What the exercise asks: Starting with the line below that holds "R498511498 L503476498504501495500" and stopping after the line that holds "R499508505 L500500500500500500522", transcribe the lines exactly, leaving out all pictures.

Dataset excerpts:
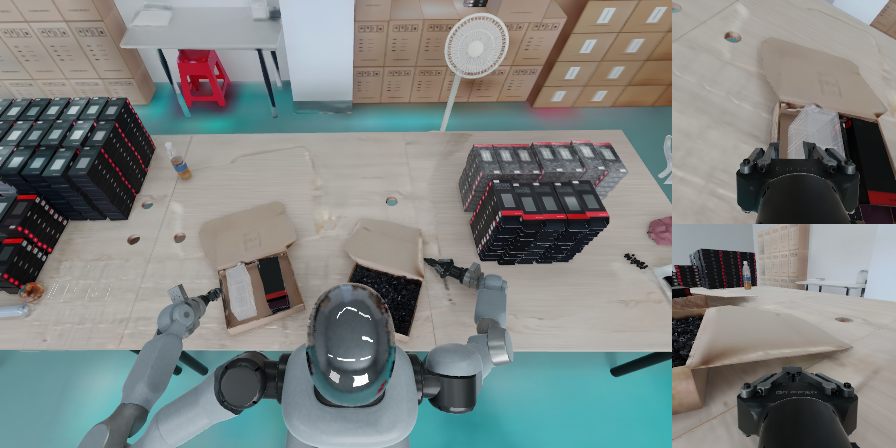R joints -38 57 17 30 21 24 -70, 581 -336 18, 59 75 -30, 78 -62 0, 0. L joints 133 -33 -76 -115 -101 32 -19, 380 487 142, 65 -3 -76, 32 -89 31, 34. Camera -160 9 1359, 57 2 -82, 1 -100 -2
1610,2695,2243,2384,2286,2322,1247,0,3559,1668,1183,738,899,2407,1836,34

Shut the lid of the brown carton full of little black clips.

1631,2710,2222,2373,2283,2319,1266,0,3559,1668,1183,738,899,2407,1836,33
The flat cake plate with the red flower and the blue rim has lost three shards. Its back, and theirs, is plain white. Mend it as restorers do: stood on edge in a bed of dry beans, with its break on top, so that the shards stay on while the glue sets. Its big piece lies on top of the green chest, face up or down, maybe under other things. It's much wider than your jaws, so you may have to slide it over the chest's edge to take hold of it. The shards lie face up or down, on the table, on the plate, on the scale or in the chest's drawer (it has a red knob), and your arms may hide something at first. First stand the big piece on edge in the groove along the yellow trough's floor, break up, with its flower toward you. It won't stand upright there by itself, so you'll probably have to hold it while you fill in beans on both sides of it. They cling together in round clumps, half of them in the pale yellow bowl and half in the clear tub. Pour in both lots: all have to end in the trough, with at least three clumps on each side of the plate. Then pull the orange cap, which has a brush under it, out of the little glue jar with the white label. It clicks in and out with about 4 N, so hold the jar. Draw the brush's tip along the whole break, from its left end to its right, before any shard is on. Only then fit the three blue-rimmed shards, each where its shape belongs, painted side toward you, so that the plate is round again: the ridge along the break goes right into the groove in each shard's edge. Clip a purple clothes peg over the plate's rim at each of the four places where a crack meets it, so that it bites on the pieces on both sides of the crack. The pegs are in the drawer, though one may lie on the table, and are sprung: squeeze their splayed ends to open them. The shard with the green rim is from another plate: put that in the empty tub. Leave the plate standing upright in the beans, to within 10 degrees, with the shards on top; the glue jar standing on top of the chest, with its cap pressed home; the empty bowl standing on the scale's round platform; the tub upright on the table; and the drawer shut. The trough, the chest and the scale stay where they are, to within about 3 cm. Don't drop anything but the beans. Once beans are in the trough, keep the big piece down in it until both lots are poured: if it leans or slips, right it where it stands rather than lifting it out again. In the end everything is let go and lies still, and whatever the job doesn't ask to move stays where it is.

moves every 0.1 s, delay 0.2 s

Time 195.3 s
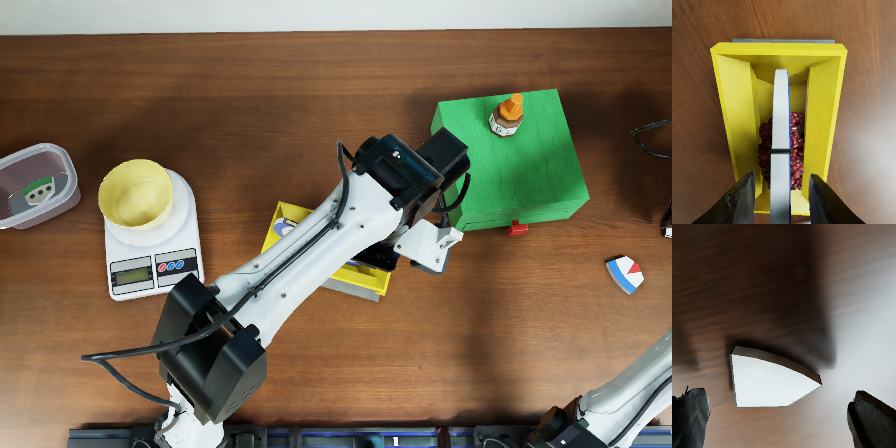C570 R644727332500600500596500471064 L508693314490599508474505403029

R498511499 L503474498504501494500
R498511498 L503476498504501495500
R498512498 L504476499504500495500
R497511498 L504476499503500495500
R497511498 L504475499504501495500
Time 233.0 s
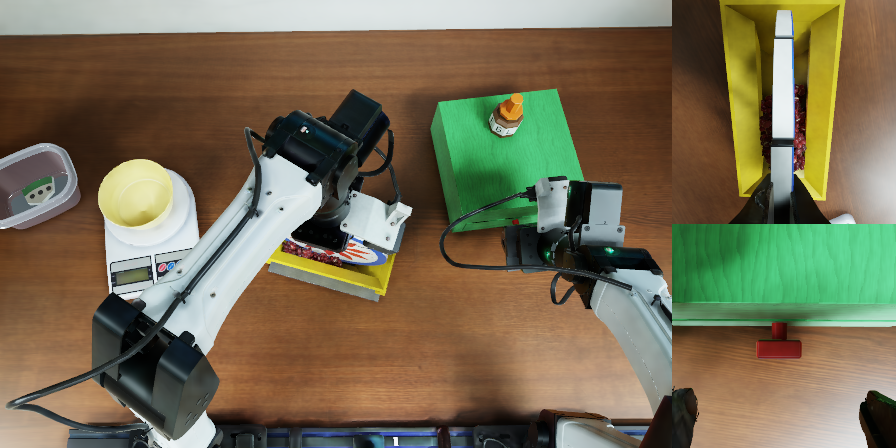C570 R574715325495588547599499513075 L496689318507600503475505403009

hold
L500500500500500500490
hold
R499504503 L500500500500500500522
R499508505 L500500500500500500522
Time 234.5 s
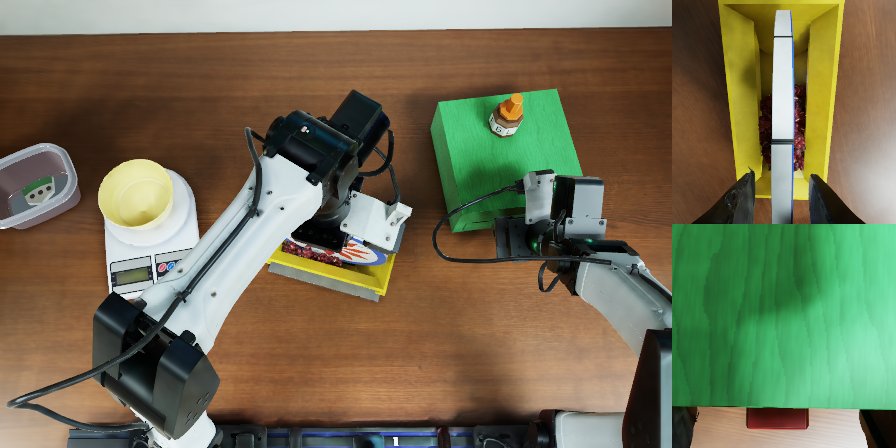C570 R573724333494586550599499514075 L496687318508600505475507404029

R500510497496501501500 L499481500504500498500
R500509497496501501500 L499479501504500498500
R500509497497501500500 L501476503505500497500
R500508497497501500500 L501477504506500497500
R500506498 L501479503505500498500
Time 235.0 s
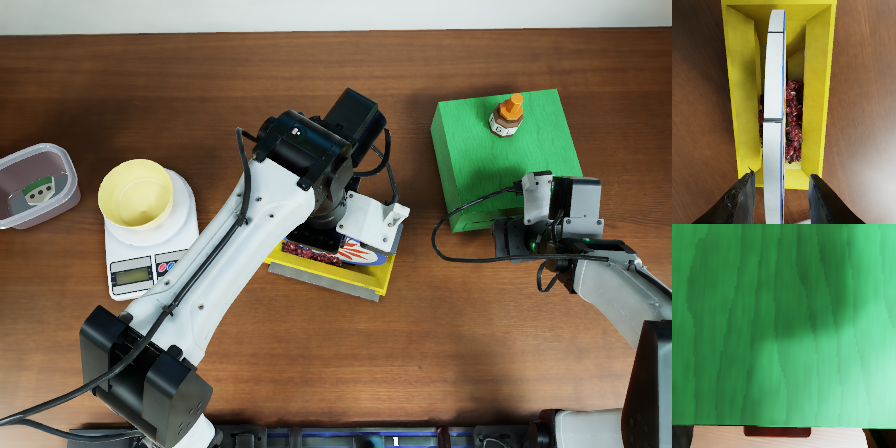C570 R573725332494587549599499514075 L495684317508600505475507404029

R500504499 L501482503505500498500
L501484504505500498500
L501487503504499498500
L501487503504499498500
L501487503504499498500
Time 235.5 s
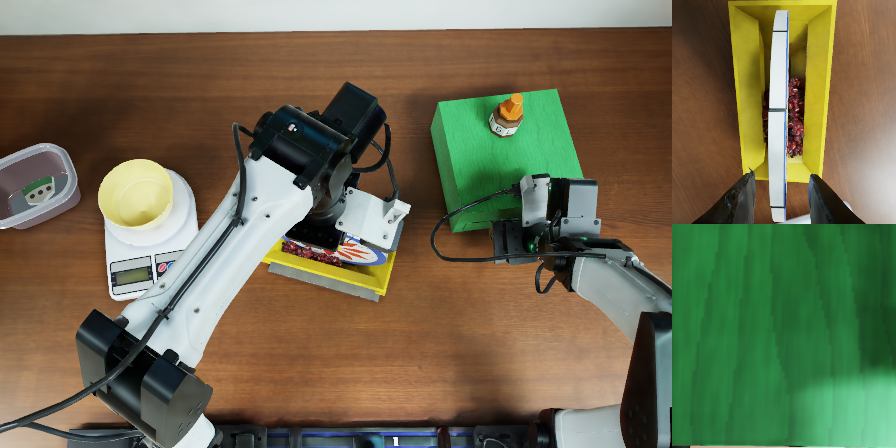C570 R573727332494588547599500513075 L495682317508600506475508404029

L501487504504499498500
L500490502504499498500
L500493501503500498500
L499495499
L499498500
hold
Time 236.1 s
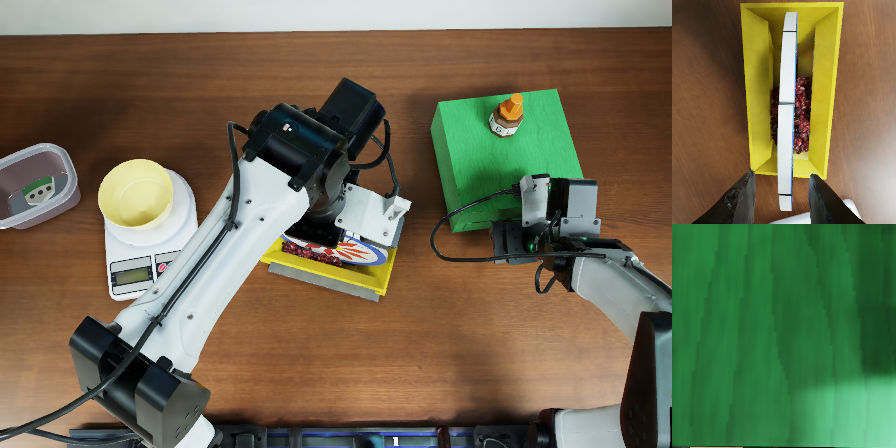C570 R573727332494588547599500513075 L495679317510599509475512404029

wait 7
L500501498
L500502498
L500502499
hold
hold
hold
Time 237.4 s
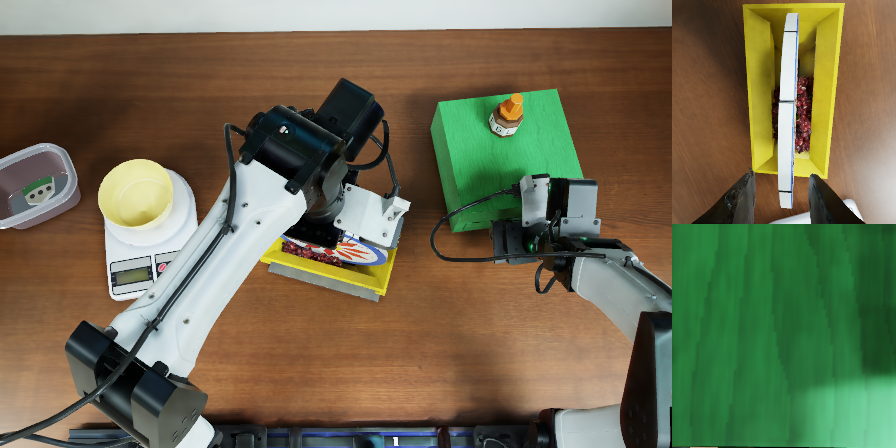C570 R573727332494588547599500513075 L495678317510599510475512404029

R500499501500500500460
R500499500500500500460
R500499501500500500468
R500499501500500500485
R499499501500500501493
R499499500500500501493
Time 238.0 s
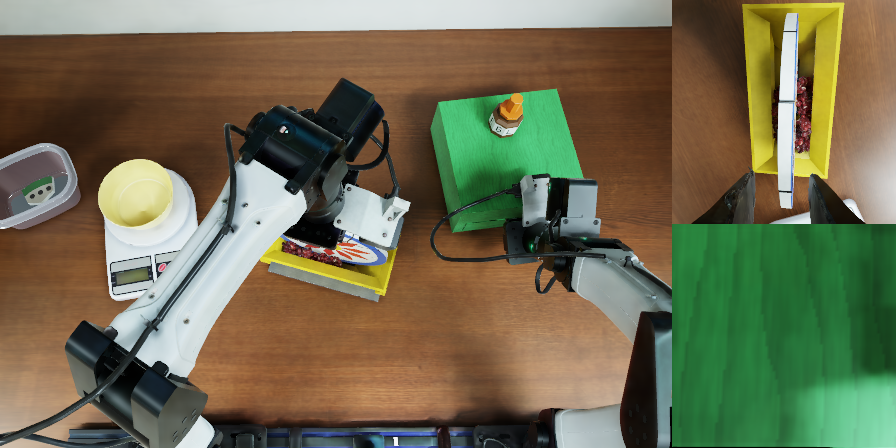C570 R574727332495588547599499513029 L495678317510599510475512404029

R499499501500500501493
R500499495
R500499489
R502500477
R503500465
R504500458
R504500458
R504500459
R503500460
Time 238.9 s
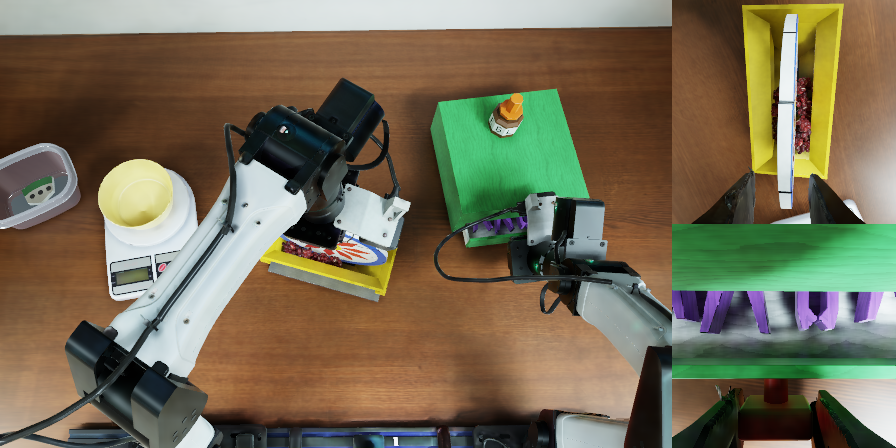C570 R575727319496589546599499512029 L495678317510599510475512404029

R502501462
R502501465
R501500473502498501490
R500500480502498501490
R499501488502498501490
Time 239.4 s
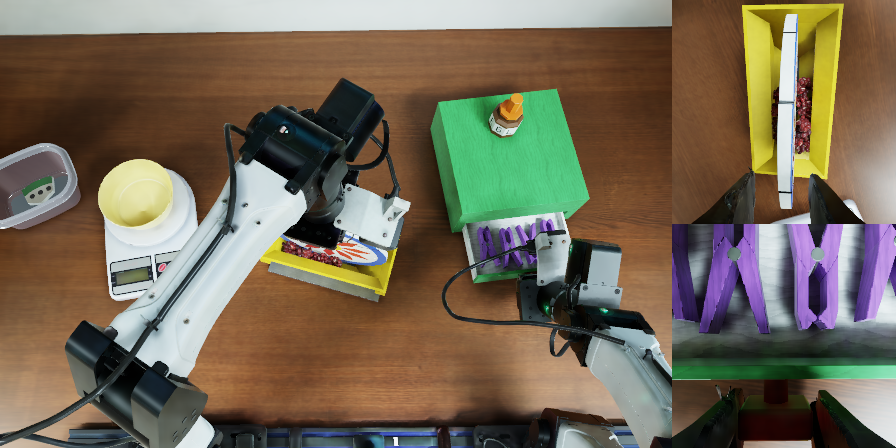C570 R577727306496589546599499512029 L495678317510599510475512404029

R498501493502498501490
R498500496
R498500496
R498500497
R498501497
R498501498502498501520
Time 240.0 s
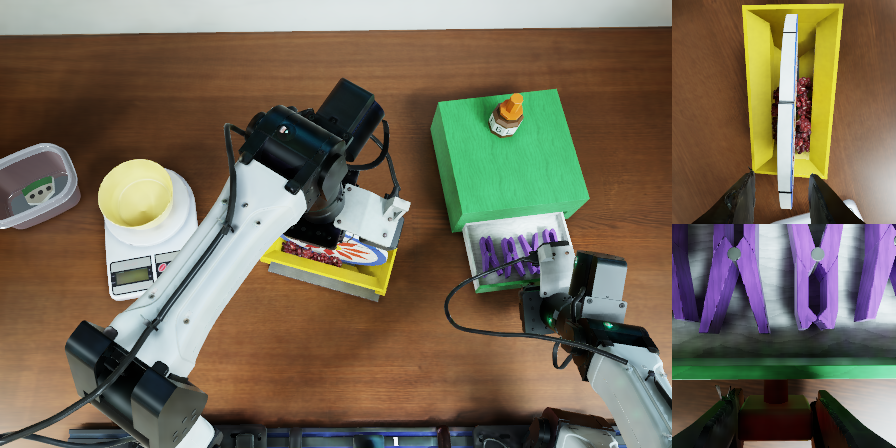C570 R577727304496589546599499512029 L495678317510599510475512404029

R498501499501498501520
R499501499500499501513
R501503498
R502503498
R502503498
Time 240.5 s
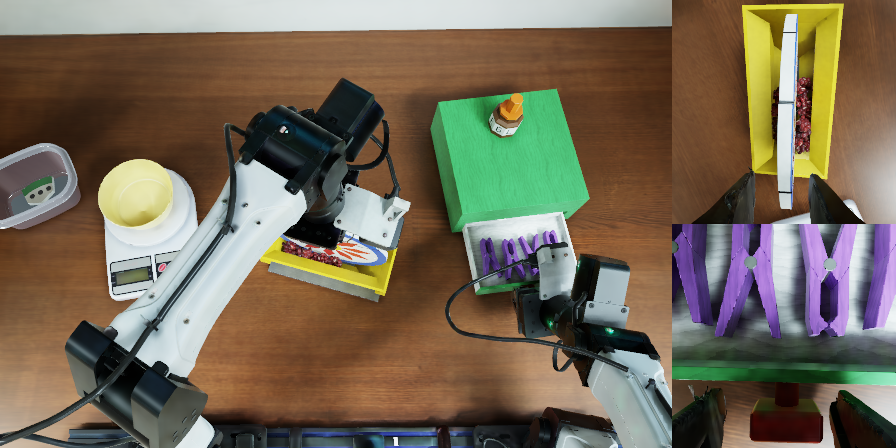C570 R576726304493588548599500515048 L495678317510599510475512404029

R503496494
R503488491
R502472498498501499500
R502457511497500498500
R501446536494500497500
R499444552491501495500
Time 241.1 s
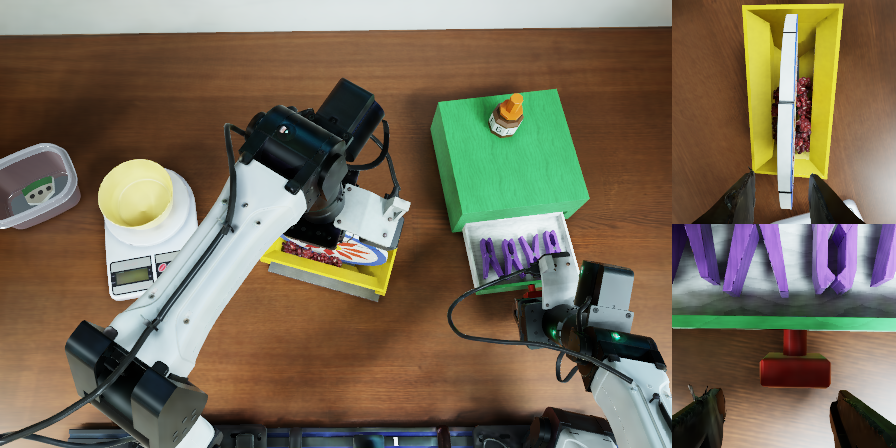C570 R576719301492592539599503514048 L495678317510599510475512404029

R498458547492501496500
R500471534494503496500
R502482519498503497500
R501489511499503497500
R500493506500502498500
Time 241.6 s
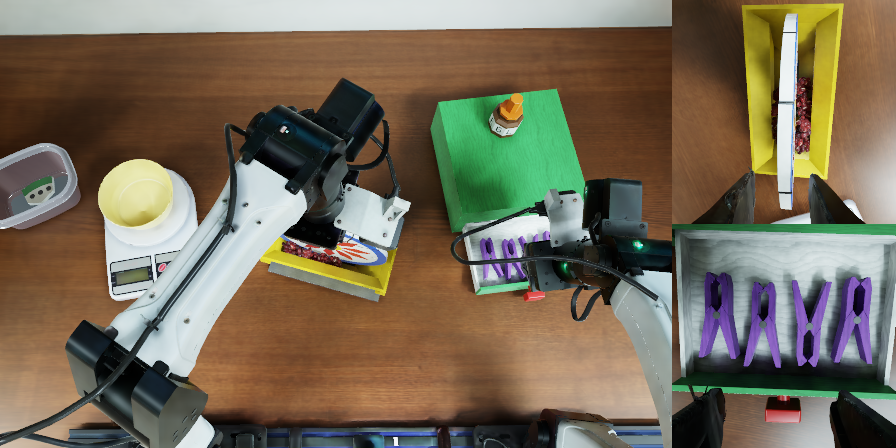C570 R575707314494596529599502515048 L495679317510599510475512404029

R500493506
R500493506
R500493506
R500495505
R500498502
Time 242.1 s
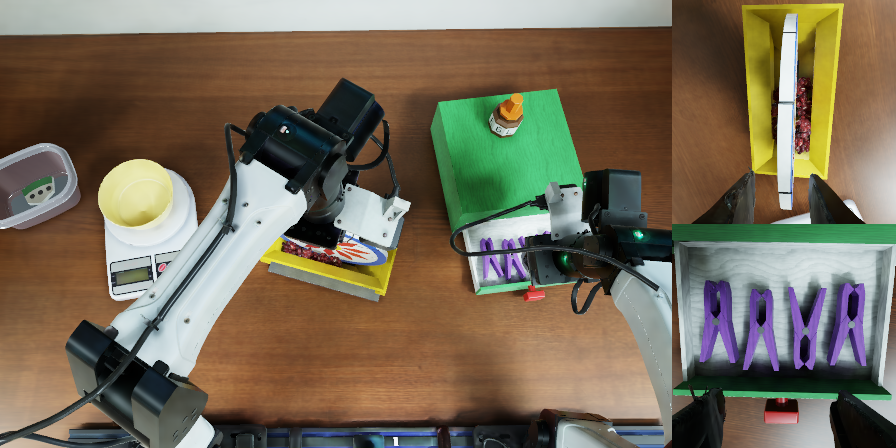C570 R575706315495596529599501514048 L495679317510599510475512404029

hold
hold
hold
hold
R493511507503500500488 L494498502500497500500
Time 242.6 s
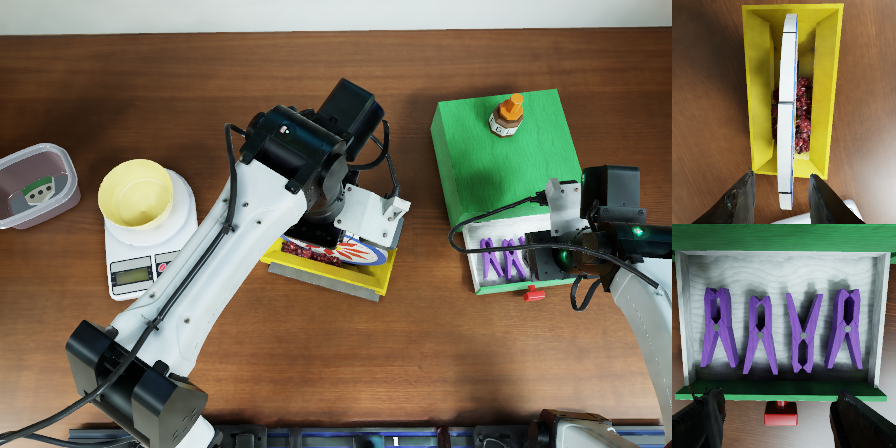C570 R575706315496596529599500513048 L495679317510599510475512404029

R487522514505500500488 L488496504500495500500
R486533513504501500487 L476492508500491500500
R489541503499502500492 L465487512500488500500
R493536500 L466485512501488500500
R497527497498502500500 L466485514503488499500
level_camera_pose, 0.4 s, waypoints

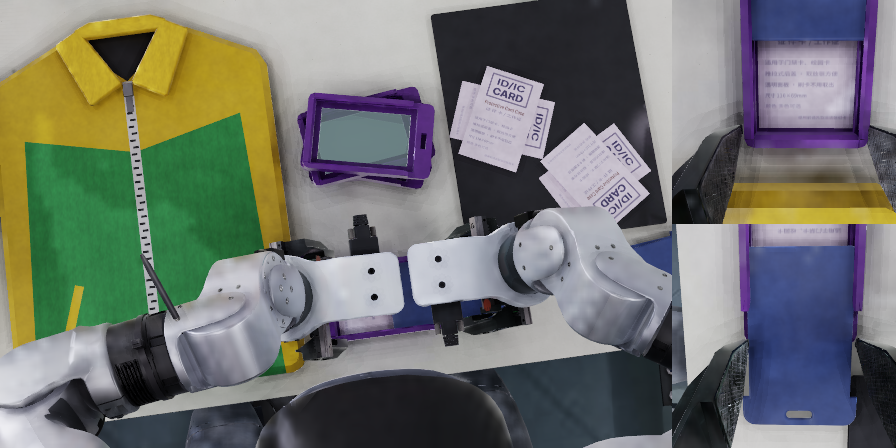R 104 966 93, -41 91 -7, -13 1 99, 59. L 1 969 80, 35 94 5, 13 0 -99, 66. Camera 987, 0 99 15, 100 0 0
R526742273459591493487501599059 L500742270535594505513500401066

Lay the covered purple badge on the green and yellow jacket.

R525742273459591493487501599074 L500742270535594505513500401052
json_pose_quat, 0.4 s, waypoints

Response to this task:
R498511498 L503476498504501495500
R498512498 L504476499504500495500
R497511498 L504476499503500495500
R497511498 L504475499504501495500
Time 233.0 s
C570 R574715325495588547599499513075 L496689318507600503475505403009

hold
L500500500500500500490
hold
R499504503 L500500500500500500522
R499508505 L500500500500500500522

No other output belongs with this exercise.